I really don't know the meaning of doing this question.

According to the title, when x1 > x2, both f(x1) > f(x2), i.e., f(x) is increasing monotonically in (-

If f(x) is monotonically increasing on (a,b), then f(x) is the derivative f'(x) > = 0 is constant on (a, b).

a) but (a) for any x, f'(x) >0, so wrong.

A counter-example: f(x)=x3, is a single increase, but at x=0, f'(x)=0。

b) According to the title, when x1 > x2, there are f(x1) > f(x2) for any x'(-x) 0,x (-then -x (-.)

Obviously for arbitrary x, f'(-x) 0 is not true.

c) When x1>x2, f(x1) > f(x2), then when -x1<-x2, f(-x1)x2, f(x1>) f(x2) f(x) single increment.

f'(x)≥0

x1≤-x2

f(-x1)≤f(-x2)

i.e. -f(x1) -f(x2).

f(-x) single increment.

Obviously, D should be chosen.

If you don't understand, please ask.

It is implicated that f(x) is an increasing function in the defined domain.

To arbitrary x, f'(-x)≥0

Answer: F(x) is derivable on r, then f'(x) is always meaningful on r.

When x1 > x2 there is always f(x1) > f(x2), which means that f(x) is a monotonic increasing function.

So: f'(x)>=0

x1>x2, -x1<-x2, so f(-x1)-f(-x2) so f(-x) is a monotonic subtraction, and -f(-x) is a monotonic addition so: f'(-x)<=0

So: Answers A and C are incorrect, and answers B and D are correct.

The answer is D, and I can only suspect that there is a typographical error in option B, and there is no negative sign in parentheses: F'(x) <=0 is incorrect.

B Answer: A monotonically increasing function whose derivative is greater than or equal to 0 at any position. So B is false, D answers: f(x) monotonically increasing -f(x) should be symmetrically monotonically decreasing with f(x)x-axis The greater the value of x, the smaller -x is, so it also increases monotonically, but its derivatives are all small< = 0.

Actually, -f(-x) should be the origin (0, 0) transformation of f(x), so it should be said.

The stem can only show that f(x) is monotonically increasing and the x-axis is continuous.

If the image is only in the quadrant, option b doesn't work.

The derivative at any point is "0", not "0, so b is wrong.

Because f(x) is a monotonically increasing function, f'(x) is greater than or equal to 0, and b just treats the whole -x as x, which should be like this.

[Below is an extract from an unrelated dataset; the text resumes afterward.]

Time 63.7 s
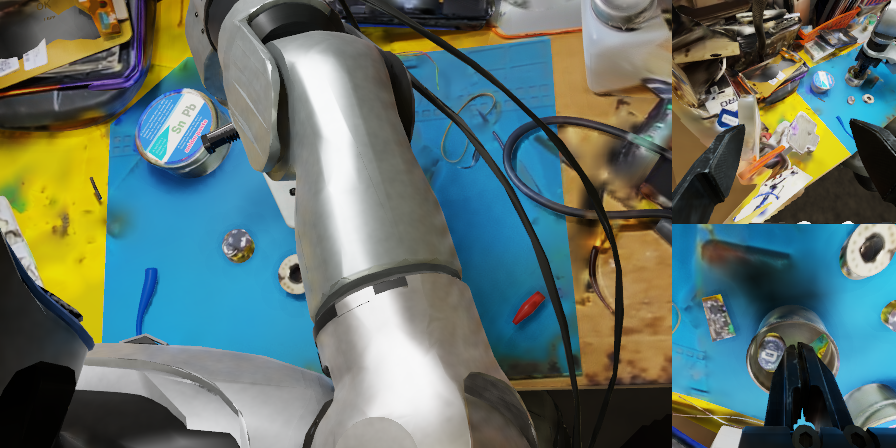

You can't use an equal sign, an equal sign, when there is x1 is not equal to x2, there is always f(x1)=f(x2).

f(-x) is a monotonically decreasing function, so how can the derivative be zero, only the constant function derivative is zero, b should be f'(-x)<0

b is not monotonically decreasing in the strict sense of the word, there are extremums, whereas f(-x) is a monotonic function.

The derivative of this function will not be equal to 0, silly boy.

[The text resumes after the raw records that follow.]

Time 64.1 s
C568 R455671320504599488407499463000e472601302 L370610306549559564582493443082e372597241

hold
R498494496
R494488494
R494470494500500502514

Forehead? Is it wrong to determine B? It seems that B is right, the title is wrong, right?

This question is by definition.

This question is answered using definitions. g(x) is a primitive function of f(x), which is solved using this property I wrote. f(x) is integrable in the interval, so g(x) is continuous in the interval, so there is no discontinuity.

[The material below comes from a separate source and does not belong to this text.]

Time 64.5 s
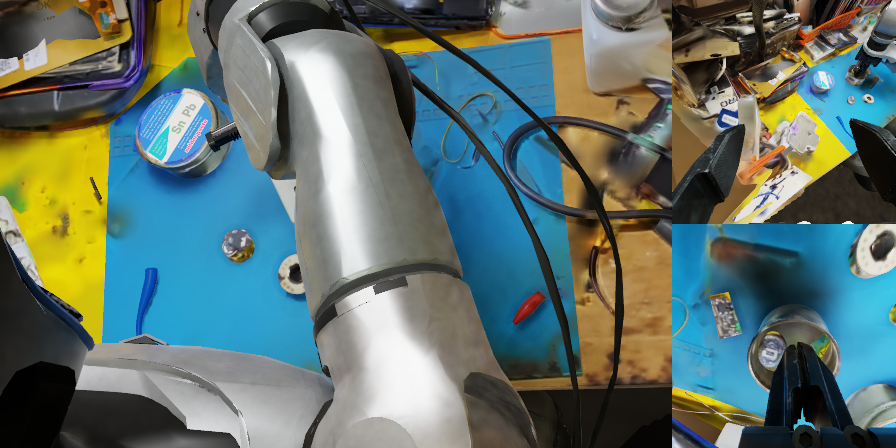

The reason is that your integration result is wrong, you give a primitive function, ignoring the +c part of the indefinite integral, because of the existence of the +c part, the piecewise functional number ends up continuous, in fact, g(1)=f(x) on (0,1) integral, is 2 3, and on the g+ side, he is equal to f(x) on (0,1+), and the +c part must adjust the function so that g+=2 3

So in the second function g(x)=x 2 6-x 3 +5 6, you are missing this 5 6

1 This is all a matter of understanding the definition, which is actually two sets, one is m straight line and the other is n = circle. They are different types, and when they intersect, they are naturally 0. Empty set!

Is the set the area of the circle, the piece, or the circumference? Are elements points? If the circle is infinite, because the intersecting segments are line segments, and there are infinitely many points on the line segments, if it is a circumference, then the intersection points are two.

Do empty sets count as intersections?

What is A?

m=2 + 3

then 2+1<2 + 3<2+2

That is: choose B out of 3, the answer is wrong.

Representing typical figures, it is easy to verify that BC is wrong.

Take -1 2 and -1 3 to prove that option b is wrong.

Take -1 10 and -1 100 to prove that option C is wrong.